Conservationists at work on Minnesota's bison geneticsLUVERNE — Inches from a human observer, bison graze the prairie as their tails whip at flies.
By: Associated Press, Worthington Daily Globe
LUVERNE — Inches from a human observer, bison graze the prairie as their tails whip at flies.
A bull sticks close to a cow, claiming her for the coming breeding season. New moms camouflage their calves while their yearlings nap in the tall, windblown grass.
The prairie looks untouched with its native Minnesota cactuses, bedrock and wallows of dirt. Some of the dusty mud depressions are thousands of years in the making.
This is life on the prairie, home to Minnesota’s only public bison herd.
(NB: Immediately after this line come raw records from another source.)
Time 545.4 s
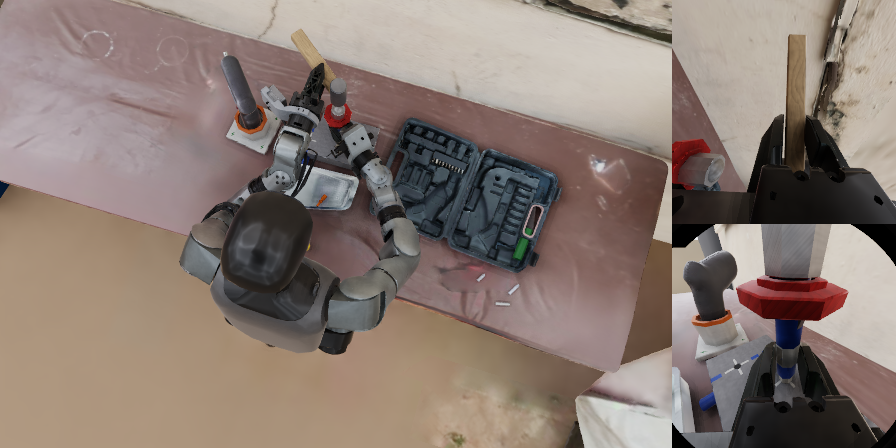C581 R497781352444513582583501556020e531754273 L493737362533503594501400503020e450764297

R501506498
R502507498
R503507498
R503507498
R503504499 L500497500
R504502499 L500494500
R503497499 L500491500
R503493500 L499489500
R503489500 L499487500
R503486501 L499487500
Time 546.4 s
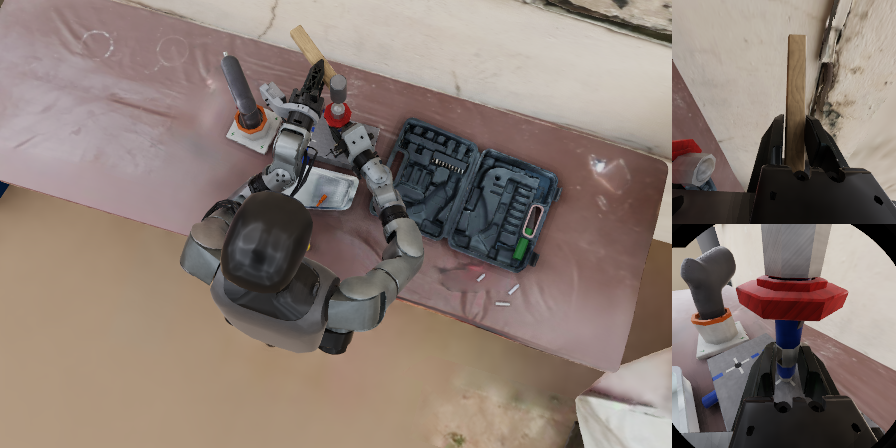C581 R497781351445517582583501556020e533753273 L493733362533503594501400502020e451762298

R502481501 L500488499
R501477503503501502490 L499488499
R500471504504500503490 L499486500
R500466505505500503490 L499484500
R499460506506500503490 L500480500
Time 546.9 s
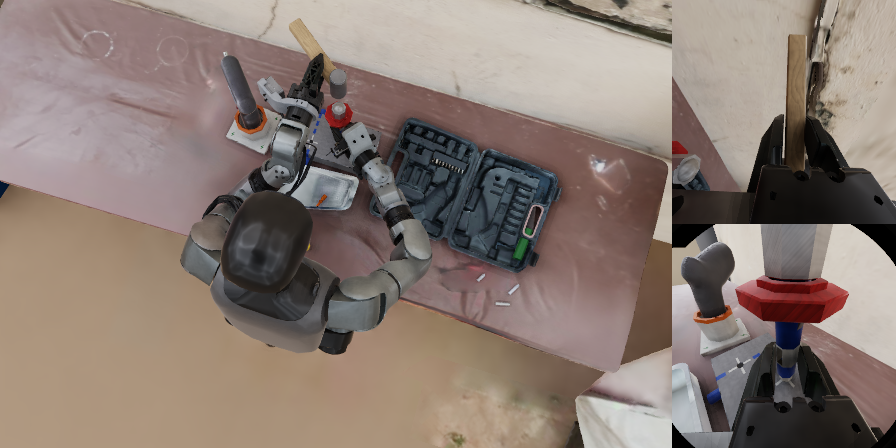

Nearly 100 bison roam a fenced area at Blue Mounds State Park in Luverne, about four hours from the Twin Cities in the southwest corner of the state.
State conservationists now want to use the herd to help build genetic diversity, creating healthier North American bison, and someday to bring the native giants to more state parks — where experts say they once lived. This could make Minnesota pivotal in conserving an animal that was near extinction, said Craig Beckman, park manager at Blue Mounds.
“The overall purpose is to preserve and conserve the bison genetic line of the United States,” Beckman told the St. Paul Pioneer Press. “If we can achieve that in Minnesota, we can also achieve becoming a real player in bison conservation.”
The Minnesota Zoo and the state Department of Natural Resources announced in July that they would partner to breed bison from federal herds with the state’s herd.
The first bison could come this fall from Oklahoma and South Dakota.
The goal is to create a “metapopulation” — in which a group of animals is divided into smaller groups, depending on their genetics, and allowed to breed in hopes of a more diversified species.
In Minnesota, the state’s herd would eventually grow to about 500 bison but would be managed as smaller groups at various state parks and the zoo, said Ed Quinn, natural resource program consultant for the DNR.
Why are bison genetics so important?
When the population crashed in the late 1880s, mostly because of hunting and disease, fewer than 200 bison remained in the country, said Jim Derr, professor of genetics at Texas A&M University’s College of Veterinary Medicine. He specializes in bison genetics.
A handful of ranchers saved the few remaining animals, Derr said. At the time, the ranchers experimented with breeding cattle with the bison — which helped save the population but also permanently transformed bison genetics.
Today, nearly all of the country’s bison are descendants of those animals, and most bison still carry a fraction — less than 1 percent — of cattle genes.
One of the goals of the new project is to rid the Blue Mounds herd of its foreign cattle lineage.
We want to “preserve the pure genetic line of the bison,” Beckman said.
The Blue Mounds herd started in 1961 with two bulls and a cow on 50 acres of pasture.
The species is called “bison bison,” not to be confused with the buffalo species, such as water buffalo native to parts of Asia.
Today, there’s room for about 100 animals on 533 acres. To keep the herd a good size, the park invites the public to buy bison at a yearly fall auction. About 35 animals are sold each year.
New bulls have regularly been brought in to inseminate the cows and spread their genes. A cow breeds with a single bull each year.
They breed in the fall; gestation lasts nine months and ends in the spring.
The state had records showing what parks the Blue Mounds bison came from but had never tested their genetics before last year, when Minnesota Zoo staff helped park staff round up the animals to collect blood and hair samples.
The samples were sent to Derr and his team at Texas A&M.
The testing costs $67 per animal, Quinn said. State lottery funds helped pay for the first round of testing, he said, but future testing will likely come from the state parks’ working capital fund, which helps pay for natural resource management.